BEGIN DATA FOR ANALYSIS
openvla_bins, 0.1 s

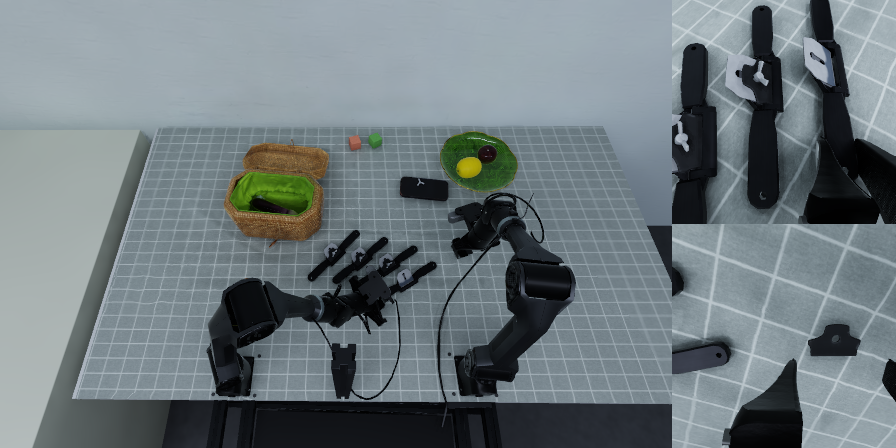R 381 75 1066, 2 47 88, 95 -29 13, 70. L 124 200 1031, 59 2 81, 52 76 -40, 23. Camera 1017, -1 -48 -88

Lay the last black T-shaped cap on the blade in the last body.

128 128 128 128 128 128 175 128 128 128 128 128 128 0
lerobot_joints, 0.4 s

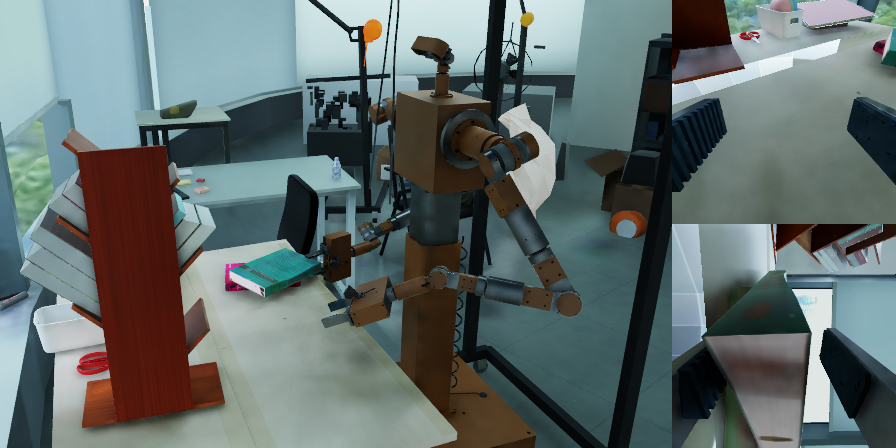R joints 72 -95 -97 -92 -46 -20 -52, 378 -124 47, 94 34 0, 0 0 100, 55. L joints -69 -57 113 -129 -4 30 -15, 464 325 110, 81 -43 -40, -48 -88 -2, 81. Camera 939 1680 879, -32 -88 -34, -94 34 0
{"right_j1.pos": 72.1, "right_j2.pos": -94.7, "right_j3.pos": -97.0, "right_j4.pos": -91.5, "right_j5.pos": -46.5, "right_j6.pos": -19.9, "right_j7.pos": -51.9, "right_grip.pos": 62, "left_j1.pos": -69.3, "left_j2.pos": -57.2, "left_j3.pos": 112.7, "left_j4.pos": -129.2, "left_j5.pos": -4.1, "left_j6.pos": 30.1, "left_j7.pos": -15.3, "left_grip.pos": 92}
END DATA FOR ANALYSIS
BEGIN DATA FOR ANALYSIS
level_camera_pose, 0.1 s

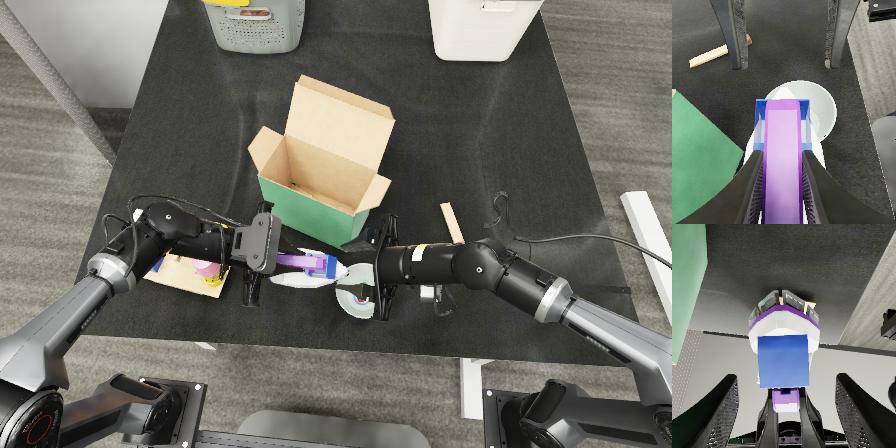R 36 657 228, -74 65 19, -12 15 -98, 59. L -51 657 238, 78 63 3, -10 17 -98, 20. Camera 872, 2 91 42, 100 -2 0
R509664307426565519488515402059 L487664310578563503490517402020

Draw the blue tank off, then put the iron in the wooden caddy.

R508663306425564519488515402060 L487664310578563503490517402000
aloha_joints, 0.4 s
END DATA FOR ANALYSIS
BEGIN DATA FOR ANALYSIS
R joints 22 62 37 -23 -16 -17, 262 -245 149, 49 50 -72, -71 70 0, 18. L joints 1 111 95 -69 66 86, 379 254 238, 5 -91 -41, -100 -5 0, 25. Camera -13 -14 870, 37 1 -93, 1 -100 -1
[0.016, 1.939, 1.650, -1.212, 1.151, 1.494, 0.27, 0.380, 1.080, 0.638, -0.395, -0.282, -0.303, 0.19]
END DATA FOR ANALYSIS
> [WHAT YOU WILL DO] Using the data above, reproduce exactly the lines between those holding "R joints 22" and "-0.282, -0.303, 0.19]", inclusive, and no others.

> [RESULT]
R joints 22 62 37 -23 -16 -17, 262 -245 149, 49 50 -72, -71 70 0, 18. L joints 1 111 95 -69 66 86, 379 254 238, 5 -91 -41, -100 -5 0, 25. Camera -13 -14 870, 37 1 -93, 1 -100 -1
[0.016, 1.939, 1.650, -1.212, 1.151, 1.494, 0.27, 0.380, 1.080, 0.638, -0.395, -0.282, -0.303, 0.19]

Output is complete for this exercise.